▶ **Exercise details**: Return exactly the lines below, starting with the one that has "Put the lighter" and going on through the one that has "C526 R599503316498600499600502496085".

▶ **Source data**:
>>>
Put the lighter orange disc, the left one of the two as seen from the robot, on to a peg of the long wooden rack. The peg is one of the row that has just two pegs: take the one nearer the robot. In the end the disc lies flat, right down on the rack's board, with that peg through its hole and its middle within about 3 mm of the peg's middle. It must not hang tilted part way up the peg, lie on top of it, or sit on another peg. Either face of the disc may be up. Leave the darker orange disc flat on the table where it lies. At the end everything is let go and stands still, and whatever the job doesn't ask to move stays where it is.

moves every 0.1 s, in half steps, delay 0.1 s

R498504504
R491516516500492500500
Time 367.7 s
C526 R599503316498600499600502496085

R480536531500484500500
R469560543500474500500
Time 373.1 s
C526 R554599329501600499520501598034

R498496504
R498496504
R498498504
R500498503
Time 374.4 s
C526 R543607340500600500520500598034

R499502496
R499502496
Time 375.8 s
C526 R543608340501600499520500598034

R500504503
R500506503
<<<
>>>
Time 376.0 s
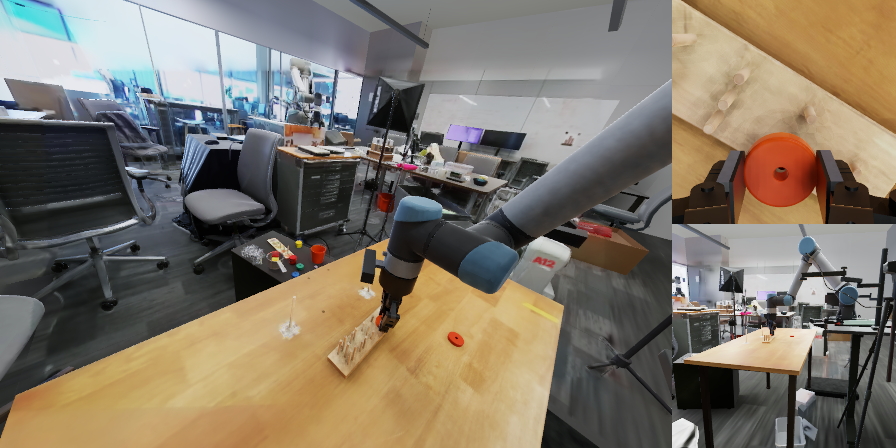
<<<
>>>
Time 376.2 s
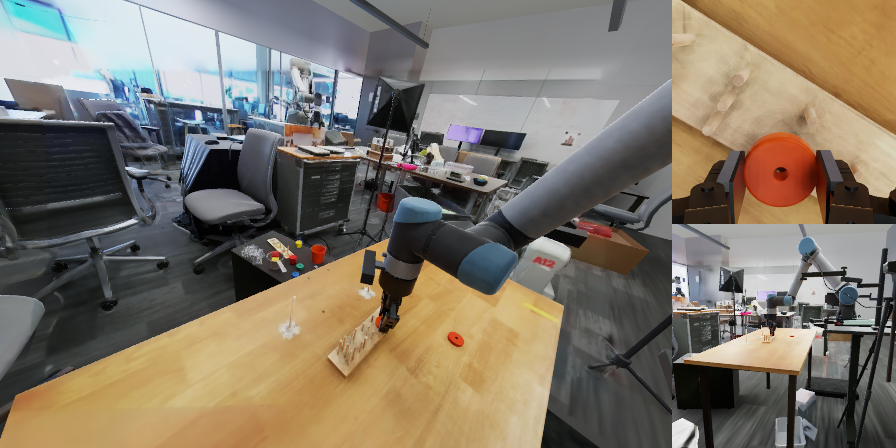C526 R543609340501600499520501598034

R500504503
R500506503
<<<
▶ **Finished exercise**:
Put the lighter orange disc, the left one of the two as seen from the robot, on to a peg of the long wooden rack. The peg is one of the row that has just two pegs: take the one nearer the robot. In the end the disc lies flat, right down on the rack's board, with that peg through its hole and its middle within about 3 mm of the peg's middle. It must not hang tilted part way up the peg, lie on top of it, or sit on another peg. Either face of the disc may be up. Leave the darker orange disc flat on the table where it lies. At the end everything is let go and stands still, and whatever the job doesn't ask to move stays where it is.

moves every 0.1 s, in half steps, delay 0.1 s

R498504504
R491516516500492500500
Time 367.7 s
C526 R599503316498600499600502496085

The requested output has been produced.